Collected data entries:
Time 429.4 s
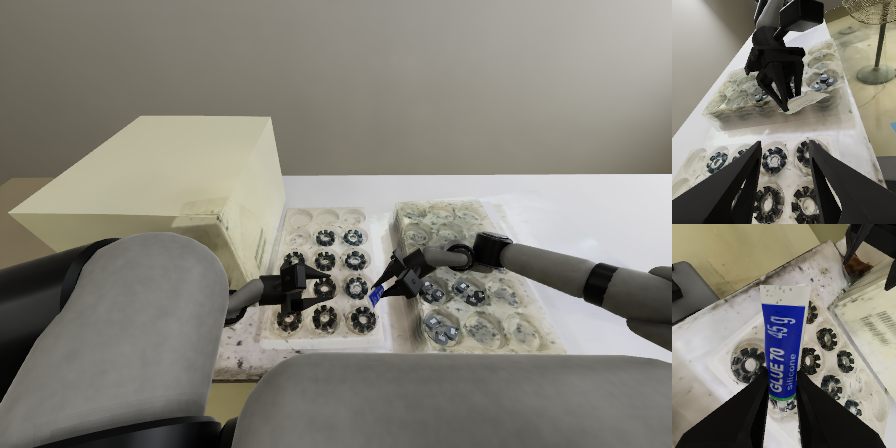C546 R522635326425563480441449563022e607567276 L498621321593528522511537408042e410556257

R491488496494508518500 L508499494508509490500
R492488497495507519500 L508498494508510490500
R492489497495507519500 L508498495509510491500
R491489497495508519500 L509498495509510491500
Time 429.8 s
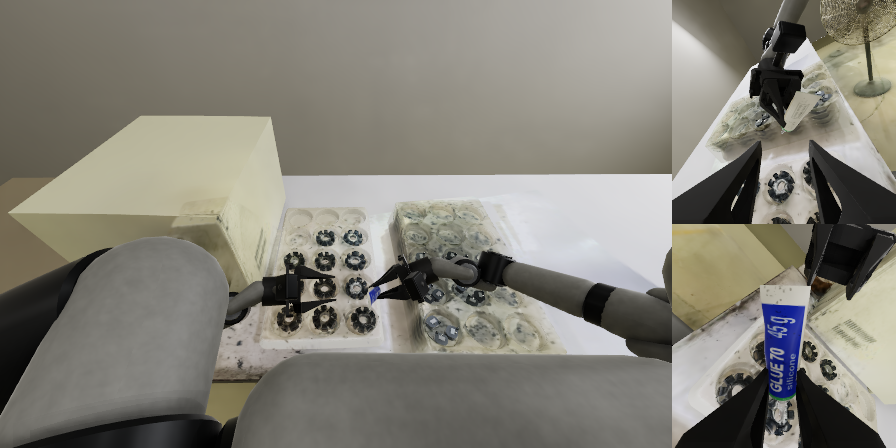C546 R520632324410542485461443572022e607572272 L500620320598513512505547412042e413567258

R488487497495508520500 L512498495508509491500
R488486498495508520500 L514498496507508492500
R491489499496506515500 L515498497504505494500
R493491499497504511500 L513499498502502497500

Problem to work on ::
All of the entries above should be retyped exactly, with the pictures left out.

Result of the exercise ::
Time 429.4 s
C546 R522635326425563480441449563022e607567276 L498621321593528522511537408042e410556257

R491488496494508518500 L508499494508509490500
R492488497495507519500 L508498494508510490500
R492489497495507519500 L508498495509510491500
R491489497495508519500 L509498495509510491500
Time 429.8 s
C546 R520632324410542485461443572022e607572272 L500620320598513512505547412042e413567258

R488487497495508520500 L512498495508509491500
R488486498495508520500 L514498496507508492500
R491489499496506515500 L515498497504505494500
R493491499497504511500 L513499498502502497500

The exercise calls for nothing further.